Strengths

  1. A clear set of questions, relevant to topics covered in class.

  2. Clear motivation for studying data only starting in 2015.

  3. Various projects use packaged decompositions such as stl and decompose without explaining (and perhaps without knowing) what these actually do. This project digs deeper and explains, and justifies the choice of decompose vs stl in the given context.

  4. The choice of log transform is appropriate.

  5. The use of rolling cross-validation via tsCV is appropriate and well explained. The resulting conclusion - that the regression model worked better for longer time series, and differenced SARMA for shorter time series, is insightful and has a good candidate explanation.
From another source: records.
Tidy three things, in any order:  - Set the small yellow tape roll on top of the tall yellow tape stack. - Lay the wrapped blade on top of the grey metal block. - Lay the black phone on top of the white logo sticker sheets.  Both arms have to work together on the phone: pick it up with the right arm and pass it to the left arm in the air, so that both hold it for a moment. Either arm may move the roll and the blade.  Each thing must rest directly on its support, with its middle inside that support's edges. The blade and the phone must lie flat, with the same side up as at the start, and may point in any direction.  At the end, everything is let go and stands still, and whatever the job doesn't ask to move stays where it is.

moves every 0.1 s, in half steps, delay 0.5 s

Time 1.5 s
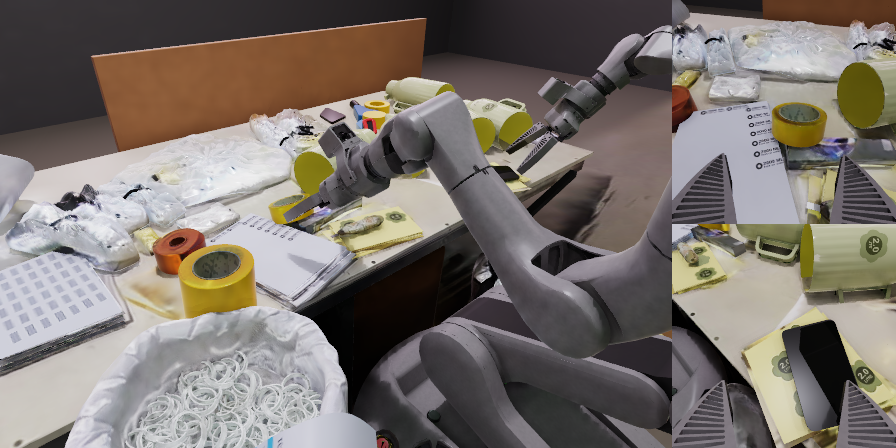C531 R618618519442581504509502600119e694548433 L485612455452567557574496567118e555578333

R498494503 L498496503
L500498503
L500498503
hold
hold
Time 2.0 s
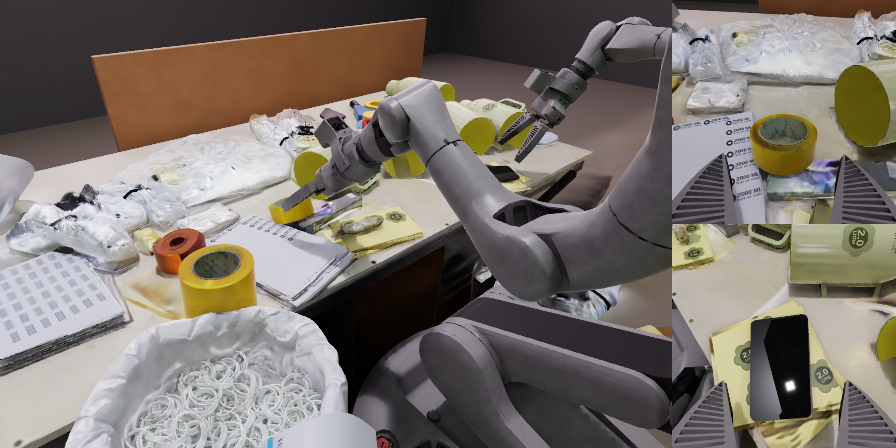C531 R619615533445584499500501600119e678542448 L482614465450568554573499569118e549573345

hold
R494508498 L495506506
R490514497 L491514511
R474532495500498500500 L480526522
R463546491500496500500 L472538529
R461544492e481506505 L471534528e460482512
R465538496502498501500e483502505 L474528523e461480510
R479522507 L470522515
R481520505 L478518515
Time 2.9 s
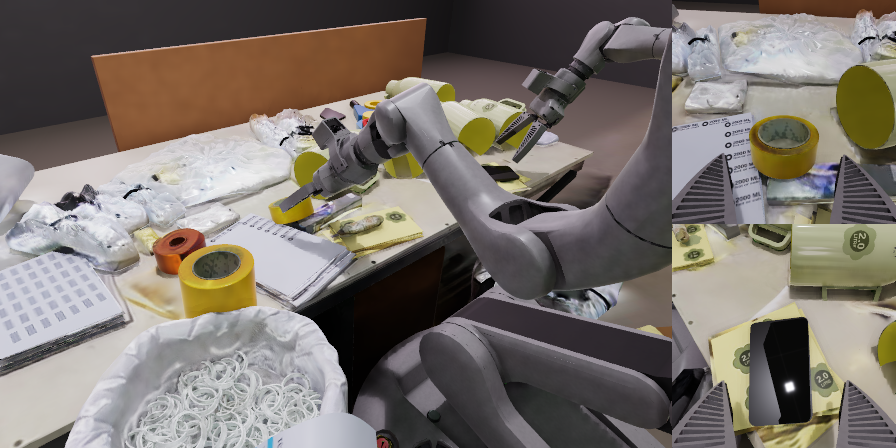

  6. A range of appropriately used methods.

  7. Thorough contextualization with strengths and weaknesses of previous projects.

  8. Referees appreciated the careful coding, including the parallel computation of the AIC table.

Specific comments

  1. For the periodogram, units should be cycles per year, and annual seasonality is the bumps at 1,2,3 cycles per year. This could be seen more clearly after detrending. The maximum, at a frequency of 0.2, corresponds to a longer cycle, or perhaps to trend, which is a larger effect than the relatively small seasonality.
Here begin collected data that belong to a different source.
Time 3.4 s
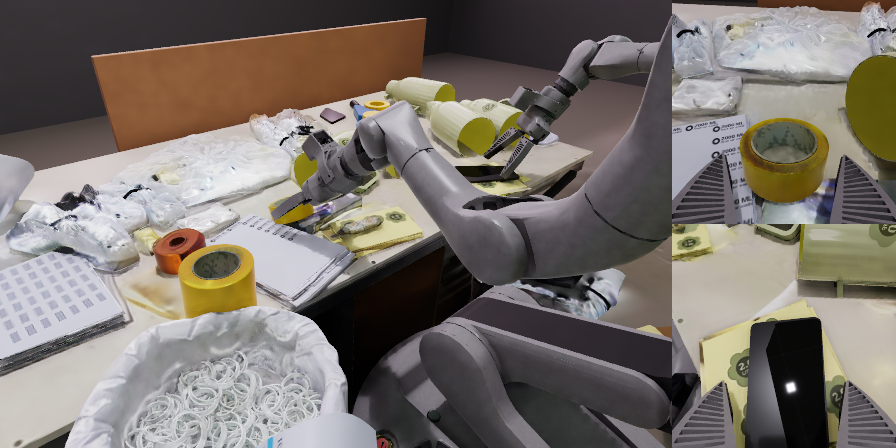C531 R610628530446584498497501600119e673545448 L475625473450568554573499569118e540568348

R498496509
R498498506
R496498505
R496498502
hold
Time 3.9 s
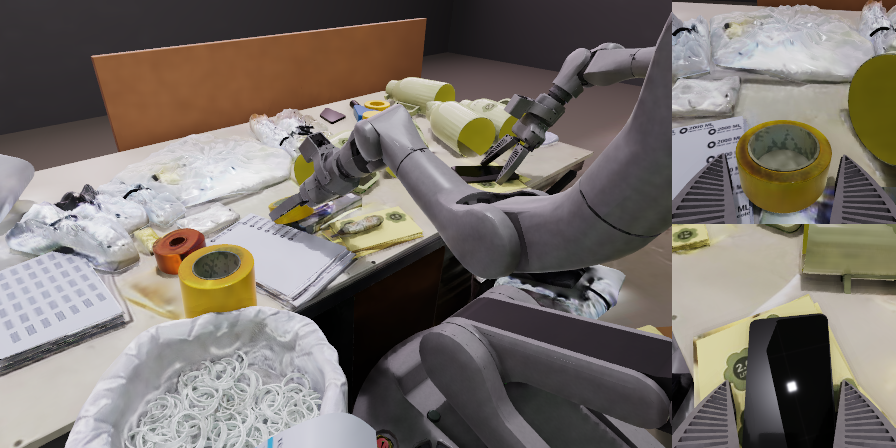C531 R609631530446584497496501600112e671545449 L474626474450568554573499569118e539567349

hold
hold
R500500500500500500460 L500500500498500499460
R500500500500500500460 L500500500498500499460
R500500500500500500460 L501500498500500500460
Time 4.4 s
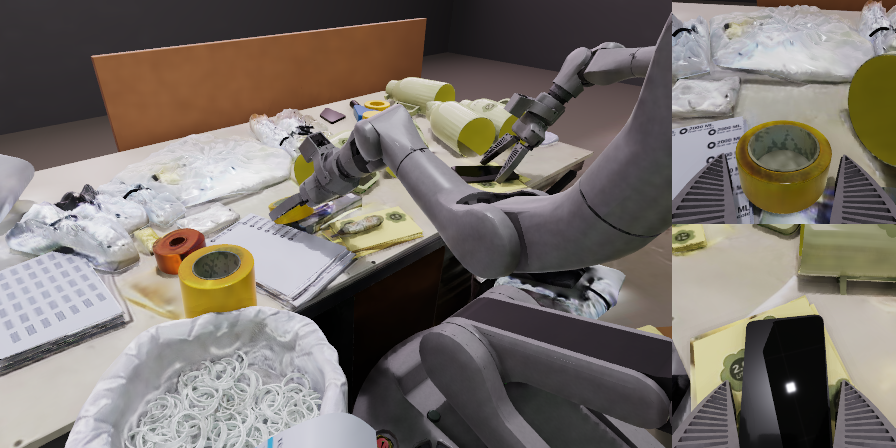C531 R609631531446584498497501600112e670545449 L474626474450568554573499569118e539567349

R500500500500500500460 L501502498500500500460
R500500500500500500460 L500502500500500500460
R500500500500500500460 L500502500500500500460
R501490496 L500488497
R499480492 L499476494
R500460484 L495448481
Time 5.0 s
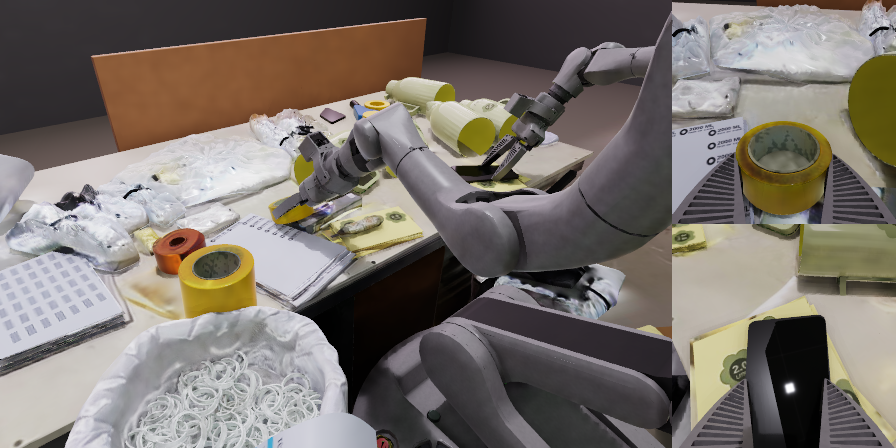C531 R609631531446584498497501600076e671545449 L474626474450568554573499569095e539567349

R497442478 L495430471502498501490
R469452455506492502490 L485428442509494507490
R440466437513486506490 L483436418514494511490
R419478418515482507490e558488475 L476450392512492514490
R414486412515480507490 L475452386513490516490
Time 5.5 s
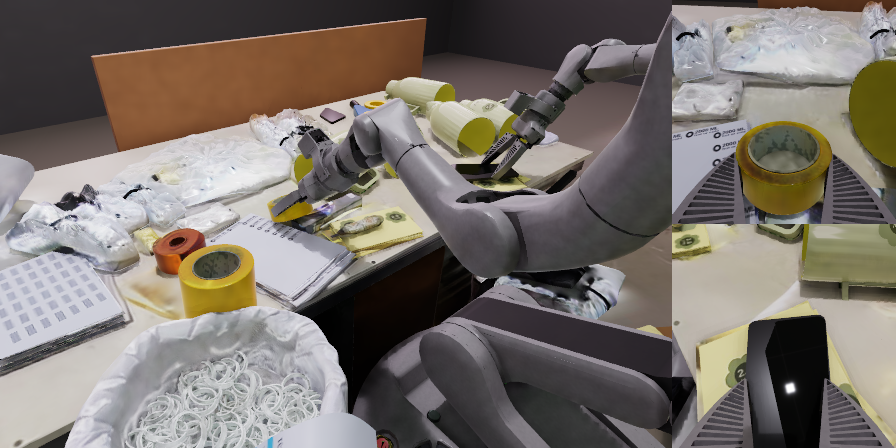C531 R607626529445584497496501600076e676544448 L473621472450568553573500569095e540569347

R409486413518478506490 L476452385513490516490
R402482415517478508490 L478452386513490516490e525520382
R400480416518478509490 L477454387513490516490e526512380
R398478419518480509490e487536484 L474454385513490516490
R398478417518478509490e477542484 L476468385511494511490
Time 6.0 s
  2. For the AIC table, “mathematically improbable” could be a stronger assertion, “mathematically impossible”.

  3. Inverse AR roots inside the unit circle show causality, not invertibility.

  4. You found a large outlier, which is not so obvious from looking at the raw data. It could be interesting to investigate that further. What was going on at that date? One of the advantages of fitting a model is to identify the rare points that don’t fit the model.

  5. Plotting the sample ACF before detrending is not insightful - what is learned from this plot? Better to focus on informative figures.

  6. The study acknowledges external shocks like the COVID-19 pandemic and mortgage rate changes, but an explicit inclusion of these factors in the models such as exogenous variables in a regression with SARIMA errors could investigate these effects quantitatively.

  7. Numbered figure captions would help improve readability and make it easier for readers to reference figures.

  8. Macroeconomic covariates could be included via regression with SARIMA errors, potentially offering additional explanatory power.